THE PRESIDENT: OK, you ready Sergeant?

FREEDOM®-FIGHTER: Sir, yes sir!

THE PRESIDENT: Then let's roll!

FREEDOM®-FIGHTER: Sir, yes sir!

[Begin Jogging.]

THE PRESIDENT: Well I'll be damned. You really can run on them little boomerang things!

FREEDOM®-FIGHTER: Sir, yes sir!

THE PRESIDENT: That is really cool, Sergeant. I can't believe how you don't even need to put shoes on them. It must be nice not to have to buy new sneakers anymore.

FREEDOM®-FIGHTER: Sir, yes sir!

THE PRESIDENT: Hey, remember that day we met in the hospital? The day you asked me if I'd go jogging with you? And I said yes?

FREEDOM®-FIGHTER: Sir, yes sir!

THE PRESIDENT: Well I gotta admit, I figured that was just another one of my bullshit empty promises. There were cameras in the room with us, after all. I mean, here you were, all freshly stumpy, talking about running? I bit my tongue so hard to keep from laughing, I was lisping like a fairy for almost a week. You know what I mean?
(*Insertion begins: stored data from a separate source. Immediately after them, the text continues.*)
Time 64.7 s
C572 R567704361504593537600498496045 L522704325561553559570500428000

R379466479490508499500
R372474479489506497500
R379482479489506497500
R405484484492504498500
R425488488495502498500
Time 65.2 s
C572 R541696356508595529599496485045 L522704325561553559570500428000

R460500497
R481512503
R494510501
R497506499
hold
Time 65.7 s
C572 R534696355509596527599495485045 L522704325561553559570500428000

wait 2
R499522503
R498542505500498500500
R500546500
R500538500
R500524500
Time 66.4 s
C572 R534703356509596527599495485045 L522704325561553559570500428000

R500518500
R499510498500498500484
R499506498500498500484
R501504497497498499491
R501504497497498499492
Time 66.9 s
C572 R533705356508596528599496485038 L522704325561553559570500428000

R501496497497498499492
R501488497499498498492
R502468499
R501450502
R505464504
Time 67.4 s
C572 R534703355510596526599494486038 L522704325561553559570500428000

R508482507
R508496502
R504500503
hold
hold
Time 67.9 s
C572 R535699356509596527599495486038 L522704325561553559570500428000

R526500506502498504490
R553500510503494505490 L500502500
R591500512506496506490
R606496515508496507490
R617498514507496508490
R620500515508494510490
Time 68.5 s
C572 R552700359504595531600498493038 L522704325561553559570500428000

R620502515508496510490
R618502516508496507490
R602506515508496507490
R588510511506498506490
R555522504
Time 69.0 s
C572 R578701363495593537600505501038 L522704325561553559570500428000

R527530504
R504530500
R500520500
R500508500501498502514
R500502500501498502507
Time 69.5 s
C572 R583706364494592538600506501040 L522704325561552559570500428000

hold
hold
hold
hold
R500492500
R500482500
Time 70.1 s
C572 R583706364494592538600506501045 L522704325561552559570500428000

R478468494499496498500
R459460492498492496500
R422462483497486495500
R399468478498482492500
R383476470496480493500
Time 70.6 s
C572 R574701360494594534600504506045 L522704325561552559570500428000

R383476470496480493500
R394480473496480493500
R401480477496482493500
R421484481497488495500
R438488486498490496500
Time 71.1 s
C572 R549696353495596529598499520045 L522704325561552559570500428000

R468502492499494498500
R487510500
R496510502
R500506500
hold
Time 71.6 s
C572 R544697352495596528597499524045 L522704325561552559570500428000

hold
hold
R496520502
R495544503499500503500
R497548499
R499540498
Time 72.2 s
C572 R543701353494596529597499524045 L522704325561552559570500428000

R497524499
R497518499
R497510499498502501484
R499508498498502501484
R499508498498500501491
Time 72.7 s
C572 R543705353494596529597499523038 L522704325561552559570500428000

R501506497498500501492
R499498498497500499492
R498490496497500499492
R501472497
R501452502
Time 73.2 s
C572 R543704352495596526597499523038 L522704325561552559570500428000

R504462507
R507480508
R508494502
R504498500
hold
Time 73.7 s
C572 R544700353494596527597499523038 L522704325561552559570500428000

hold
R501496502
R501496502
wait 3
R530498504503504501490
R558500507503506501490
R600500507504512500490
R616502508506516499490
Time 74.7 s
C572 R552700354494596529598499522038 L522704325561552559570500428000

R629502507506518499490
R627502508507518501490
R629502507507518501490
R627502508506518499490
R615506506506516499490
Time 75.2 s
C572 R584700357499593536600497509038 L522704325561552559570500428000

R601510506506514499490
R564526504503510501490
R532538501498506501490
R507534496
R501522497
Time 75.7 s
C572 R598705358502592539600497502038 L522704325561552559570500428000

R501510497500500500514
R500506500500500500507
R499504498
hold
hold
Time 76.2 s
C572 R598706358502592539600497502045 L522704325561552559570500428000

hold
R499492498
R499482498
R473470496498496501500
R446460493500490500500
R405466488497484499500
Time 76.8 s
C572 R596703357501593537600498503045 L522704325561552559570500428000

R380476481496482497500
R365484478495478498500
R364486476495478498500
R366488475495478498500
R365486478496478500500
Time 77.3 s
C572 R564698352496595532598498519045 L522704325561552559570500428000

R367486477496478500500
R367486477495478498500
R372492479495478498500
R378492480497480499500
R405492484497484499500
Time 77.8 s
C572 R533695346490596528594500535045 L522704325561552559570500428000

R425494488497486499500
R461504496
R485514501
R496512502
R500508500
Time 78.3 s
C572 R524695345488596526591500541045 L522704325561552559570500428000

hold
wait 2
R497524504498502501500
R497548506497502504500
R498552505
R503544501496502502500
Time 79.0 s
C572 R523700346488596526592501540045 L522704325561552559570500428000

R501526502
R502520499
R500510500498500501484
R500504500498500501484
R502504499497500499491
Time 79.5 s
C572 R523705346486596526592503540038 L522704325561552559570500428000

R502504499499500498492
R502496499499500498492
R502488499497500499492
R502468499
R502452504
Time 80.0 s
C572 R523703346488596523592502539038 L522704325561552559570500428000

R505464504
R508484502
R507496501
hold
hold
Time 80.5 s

FREEDOM®-FIGHTER: Sir, yes sir!

THE PRESIDENT: Of course, when they told me this photo op was actually going to happen, I was pretty pissed at first. I mean, look at my big fat ass and beer belly these days; do I look like someone who still jogs? I can't. My knees are totally shot. But Karl assured me that yours are too, so it wouldn't matter.

Hey, watch out for that lump of Barney fudge over there.

FREEDOM®-FIGHTER: Sir, yes sir!

THE PRESIDENT: Man, how cool is this for you? You're actually running on the White House lawn with me! You're like, officially historicalistic now.

FREEDOM®-FIGHTER: Sir, yes sir!

THE PRESIDENT: I'll bet this one half hour makes all the excruciatingly pain of a severe trauma injury worth it – not to mention the months of intensive care and getting to spend the rest of your life teetering around on those robo-pogo stick things. Am I right or what?

FREEDOM®-FIGHTER: Sir, yes sir!

THE PRESIDENT: Hey, can I ask you a question about the military?

FREEDOM®-FIGHTER: Sir, yes sir!

THE PRESIDENT: So after everything that has gone down in Vietraq: there being no WMDs, no connection to 9/11TM, no post-invasion plan, no exit strategy, and tons of you getting killed and having your limbs blown off... most grunts still love me, right?

FREEDOM®-FIGHTER: Sir, yes sir!

THE PRESIDENT: And most still believe in the mission, right?

FREEDOM®-FIGHTER: Sir, yes sir!

THE PRESIDENT: Even though we're totally losing, and nobody really knows what the mission is – except for all that meaningless blah-blah about FREEDOM®?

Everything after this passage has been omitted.